A proposito del disco consacrato a Muzio Clementi:

Interviste : Pianobleu.com, Opushd.net

In occasione di un recital a Lilla (articolo in francese):

Aprile 2009 - Vladimir Horowitz fece conoscere Clementi negli anni ’60. Da allora le opere del compositore romano sono passate dall’ombra alla luce, senza aver mai fatto parte del repertorio frequente dei pianisti.

Due sonate, un capriccio, e una fantasia compongono l’album di Vittorio Forte registrato per la casa Lyrinx nel 2008. Si scopre un artista dal modo di suonare pieno di sicurezza, di autorità, che costruisce queste opere con un senso dell’architettura eccezionale. Tutto è solido in questo discorso in cui nessun manierismo ci disturba. Fluido e leggero, il fraseggio di Vittorio Forte dà vita alle opere costantemente piacevoli e spesso ispirate. La fantasia con variazioni su “Au clair de la lune”, “soleggiata” oseremo dire,  ci mostra tutti i bei colori del giovane italiano. Gli amatori di pianoforte, ormai sedotti da questo album, diverranno “proseliti” di Vittorio Forte.

Da sopra le nuvole, Horowitz acconsente… ed è dire tutto!        GERARD ABRIAL – www.easyclassic.com

Aprile 2009 – “Questo disco presenta un doppio interesse: quello di far scoprire un formidabile pianista italiano e nello stesso le importanti opere di un compositore, Muzio Clementi, ingiustamente poco conosciuto. Questione “scoperte”, la casa LYRINX, se ne è fatta una virtu’: da più di tre decenni i Gambini, hanno rivelato al pubblico una cascata di talenti…e Vittorio Forte meritava che i microfoni si voltassero verso il suo stile sicuro, attento e sensibile.

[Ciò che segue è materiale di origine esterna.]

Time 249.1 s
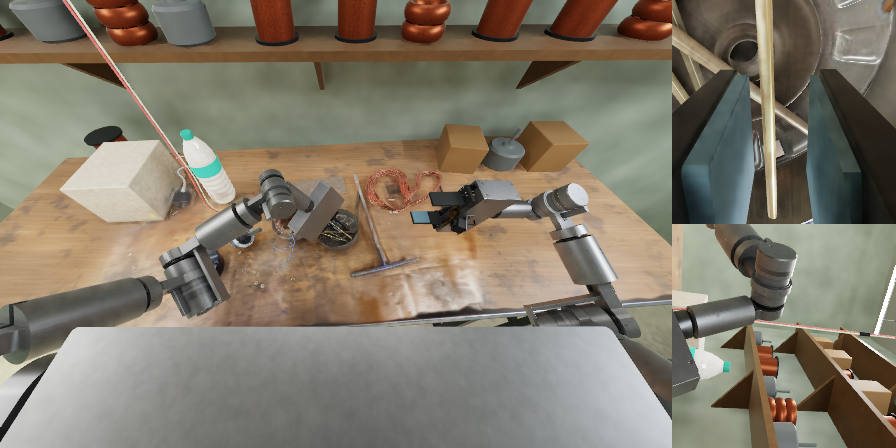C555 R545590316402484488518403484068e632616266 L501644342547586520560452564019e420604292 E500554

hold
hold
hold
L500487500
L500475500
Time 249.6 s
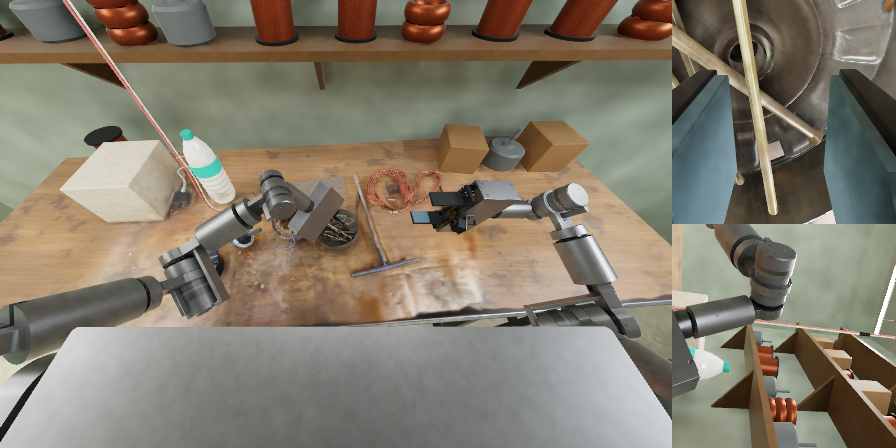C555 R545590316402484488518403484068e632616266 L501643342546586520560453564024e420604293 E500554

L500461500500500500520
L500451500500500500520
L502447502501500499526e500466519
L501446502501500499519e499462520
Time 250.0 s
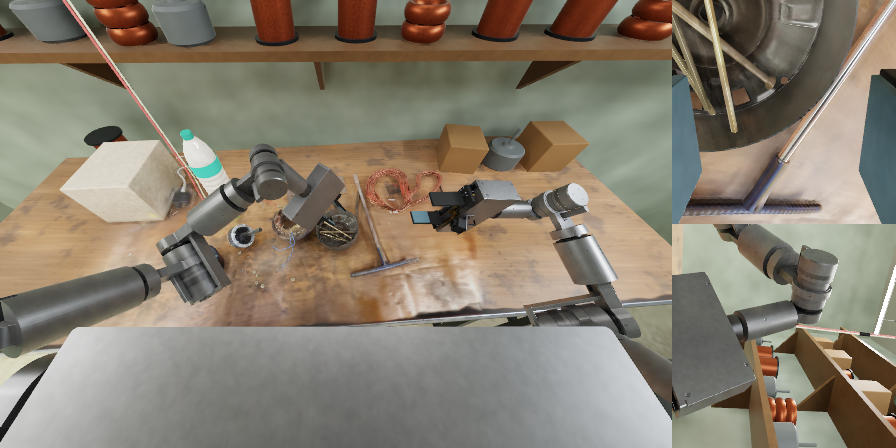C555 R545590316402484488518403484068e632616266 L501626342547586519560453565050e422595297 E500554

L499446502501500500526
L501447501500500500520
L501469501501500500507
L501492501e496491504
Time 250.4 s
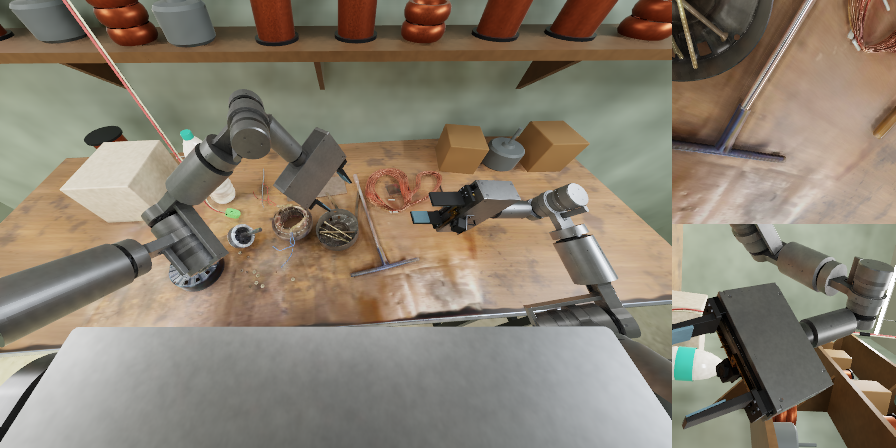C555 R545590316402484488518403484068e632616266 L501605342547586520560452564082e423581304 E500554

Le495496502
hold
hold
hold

JACQUES FRESCHEL – La Marseillaise

Aprile 2009 – “… il pianista calabrese Vittorio Forte ha ottenuto diversi premi internazionali, tra cui nel 2007 il premio Chopin del Concorso “Vlado Perlemuter”. Per averlo ascoltato dal vivo posso testimoniare dello splendore di questo superbo virtuoso che, non contento di essere dotato di una grande tecnica, ha approfondito in modo estremo l’ interpretazione di opere di cui la poesia, sotto altre dita, è rimasta segreta (l’ammirabile adagio del Capriccio!). Vittorio Forte suona con fantasia questi pezzi dell’epoca di transizione tra il classicismo e il romanticismo. Aggiungiamo che, sedotto dall Francia, i commenti fatti dall’artista sono interessanti e giudiziosi.  JEAN MALRAYE – Journal de la Confédération musicale de France

Maggio  2009 – « … Vittorio Forte – dal nome predestinato - , ha selezionato le opere essenziali della produzione di Clementi, come la “sinfonica” sonata in sol minore, o il Capriccio in mi minore, opera dai contorni sorprendenti. Grazie a questo “bouquet” ben composto, coronato dalle gioiose variazione su “Au clair de la lune”, gli è semplice sottolinear la bellezza di una musica che annuncia Schubert o persino Chopin, e di ritener costantemente la nostra attenzione.  Incontestabile pianisticamente, dotato di un suono molto seducente, il pianista italiano propone qui un bellissimo disco d’iniziazione a Clementi, più naturale delle versioni di Horowitz, Demidenko, De Maria o Staier.” Etienne Moreau – Diapason Magazine

Maggio 2009 – “Ecco un interessante florilegio di opere del periodo di maturità che illustrano a meraviglia l’evoluzione dello stile del compositore italiano Muzio Clementi  dal classicismo al romanticismo. Un programma perfettamente difeso da Vittorio FORTE, che offre un Clementi romantico, precursore di Beethoven.  E’ ciò che si prova ascoltando l’introduzione della sonata in sol minore che precede il frenetico Allegro con fuoco,  scolpito con energia senza eccessi di’inutile virtuosismo. Ammiriamo ugualmente la capacità del pianista di disegnare dei delicati arabeschi che imbelliscono le linee melodiche. Sa inoltre mettere in evidenza i registri dinamici e fa prova di un’arte consumata per le rotture teatrali. Questo romanticismo a fior di pelle, si ente ugualmente nell’altra sonata in cui le prime battute risuonano con una densità espressiva che emoziona e che contrasta con l’energia ritmica “indiavolata” dell’ Allegro con fuoco e con espressione. Il clima disperato del Largo è tradotto con una sobrietà ascetica pungente, i trilli sono leggeri, gli acuti come un crepuscolo.  Vittorio FORTE ci seduce nel proteiforme Capriccio in cui i diversi clima si succedono con eleganza e coerenza, fino al focoso  punto culminante che è l’Allegro finale. Il viaggio nell’universo di Clementi termina su una nota frivola con la Fantasia su “Au clair de la lune”, suonata con  la leggerezza necessaria .” Jean-Noel Coucoureux – CLASSICA

Maggio 2009 – “ Vittorio FORTE suona Clementi con un tocco brillante e una straordinaria musicalità. In paragone ad altri pianisti come Horowitz, Guilels o Cherkassaky, devo dire che il “Maestro” Forte ha qualcosa di assolutamente speciale. Saluto questa registrazione, e la inserisco al primo posto delle registrazione già esistenti.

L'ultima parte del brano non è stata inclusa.